Nicola Warren-Lee, Senior Lecturer in Education at the University of Bristol

I have been a teacher, a school based-mentor and H.E based teacher educator for over twenty years. During this time, educational policy priorities for schools have changed and ideas on what ‘good teaching’ is have changed. Two things, from my experience of the ITE sector have remained solid: the passion of beginning teachers to work with young people to make a difference and the intelligence they bring to old and new school debates. My feeling is beginning teachers want an evidence-based, subject specialist introduction to the teaching profession – one which encourages reflection on what education is for and foregrounds how young people can be excited about learning.

Short term contracts or plans for ITE would undermine security, erode possibilities for providers to build longer term relationships with partners; well qualified, experienced mentors and tutors are less likely to be retained and CPD for teacher educators would likely fall even lower down the agenda. Time and money are always considerations in the ITE sector – in addition to this, being able to plan and build coherent programmes (whether based on the CCF or any other future ‘best’ curriculum for ITE) requires longer term planning, relationship building, CPD for mentors and tutors and the knowledge that any intellectual investment will be worth making.

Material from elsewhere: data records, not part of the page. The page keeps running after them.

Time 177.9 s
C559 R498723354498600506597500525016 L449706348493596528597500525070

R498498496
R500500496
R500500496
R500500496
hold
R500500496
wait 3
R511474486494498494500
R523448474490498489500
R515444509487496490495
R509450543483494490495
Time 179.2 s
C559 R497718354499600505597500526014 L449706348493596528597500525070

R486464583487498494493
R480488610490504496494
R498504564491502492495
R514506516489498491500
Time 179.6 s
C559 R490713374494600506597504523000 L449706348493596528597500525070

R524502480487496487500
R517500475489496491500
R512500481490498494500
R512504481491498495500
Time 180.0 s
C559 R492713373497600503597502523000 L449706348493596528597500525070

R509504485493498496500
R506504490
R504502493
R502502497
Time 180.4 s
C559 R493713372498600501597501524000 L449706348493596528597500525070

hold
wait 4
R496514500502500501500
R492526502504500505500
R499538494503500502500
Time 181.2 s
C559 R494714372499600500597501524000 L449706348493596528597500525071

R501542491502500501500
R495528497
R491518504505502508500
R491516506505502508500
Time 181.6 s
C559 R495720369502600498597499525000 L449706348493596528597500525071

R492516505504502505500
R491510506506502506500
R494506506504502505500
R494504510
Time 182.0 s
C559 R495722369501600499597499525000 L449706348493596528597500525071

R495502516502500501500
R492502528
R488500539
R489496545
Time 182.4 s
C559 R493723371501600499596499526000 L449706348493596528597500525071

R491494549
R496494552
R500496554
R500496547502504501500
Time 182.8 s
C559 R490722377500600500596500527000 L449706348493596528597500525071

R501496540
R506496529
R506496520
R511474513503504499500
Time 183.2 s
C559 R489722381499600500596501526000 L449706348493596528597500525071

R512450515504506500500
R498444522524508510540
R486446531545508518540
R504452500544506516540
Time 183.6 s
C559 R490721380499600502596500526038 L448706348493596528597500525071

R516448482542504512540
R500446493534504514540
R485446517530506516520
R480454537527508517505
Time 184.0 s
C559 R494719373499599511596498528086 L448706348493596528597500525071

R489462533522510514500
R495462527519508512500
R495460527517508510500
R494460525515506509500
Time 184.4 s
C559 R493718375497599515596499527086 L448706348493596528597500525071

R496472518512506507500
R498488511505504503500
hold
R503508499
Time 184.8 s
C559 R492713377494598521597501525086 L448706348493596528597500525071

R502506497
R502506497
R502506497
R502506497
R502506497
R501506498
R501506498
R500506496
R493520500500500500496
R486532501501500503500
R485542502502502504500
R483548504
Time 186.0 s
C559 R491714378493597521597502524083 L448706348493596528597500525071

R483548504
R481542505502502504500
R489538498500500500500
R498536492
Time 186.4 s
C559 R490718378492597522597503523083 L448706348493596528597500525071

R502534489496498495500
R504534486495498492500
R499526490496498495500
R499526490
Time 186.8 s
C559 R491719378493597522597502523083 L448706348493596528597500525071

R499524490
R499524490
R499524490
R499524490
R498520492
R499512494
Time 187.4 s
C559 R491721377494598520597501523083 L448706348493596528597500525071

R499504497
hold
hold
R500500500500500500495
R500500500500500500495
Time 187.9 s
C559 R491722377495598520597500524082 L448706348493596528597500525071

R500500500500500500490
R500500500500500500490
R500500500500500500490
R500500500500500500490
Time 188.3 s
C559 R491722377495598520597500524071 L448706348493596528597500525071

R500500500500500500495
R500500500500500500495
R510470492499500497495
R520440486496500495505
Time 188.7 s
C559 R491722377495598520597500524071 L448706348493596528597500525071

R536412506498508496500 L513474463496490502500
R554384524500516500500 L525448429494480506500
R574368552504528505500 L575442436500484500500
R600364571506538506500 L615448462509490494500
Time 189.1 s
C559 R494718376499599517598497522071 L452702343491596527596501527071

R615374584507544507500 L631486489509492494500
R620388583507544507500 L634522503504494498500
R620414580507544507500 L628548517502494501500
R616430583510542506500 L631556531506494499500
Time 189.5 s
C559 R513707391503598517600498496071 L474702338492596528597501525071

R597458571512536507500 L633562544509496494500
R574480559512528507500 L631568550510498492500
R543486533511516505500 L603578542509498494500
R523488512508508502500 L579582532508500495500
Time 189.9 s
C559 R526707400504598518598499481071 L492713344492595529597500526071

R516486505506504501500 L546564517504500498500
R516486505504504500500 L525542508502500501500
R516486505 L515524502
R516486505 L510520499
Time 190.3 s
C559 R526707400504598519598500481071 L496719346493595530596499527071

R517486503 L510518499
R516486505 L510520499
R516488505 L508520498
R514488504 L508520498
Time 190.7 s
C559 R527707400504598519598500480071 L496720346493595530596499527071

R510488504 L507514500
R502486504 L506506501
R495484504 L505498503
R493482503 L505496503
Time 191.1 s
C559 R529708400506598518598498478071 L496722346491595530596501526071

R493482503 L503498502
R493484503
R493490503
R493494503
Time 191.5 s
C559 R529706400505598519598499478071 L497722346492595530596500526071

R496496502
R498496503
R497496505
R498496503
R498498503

Quality ITE provision cannot be organised as a ‘pop up’ or ‘just in time’ model and, whilst this has implications for investment, should be recognised with reference to some of the best ‘Outstanding’ ITE programmes in England – which have been building quality ITE programmes, consistently supporting the supply of excellent teachers able to negotiate changeable contexts in the best interests of their students. It is very important to see past the rhetoric of the current reasoning for an ITE review and hold up what is important in underpinning excellence.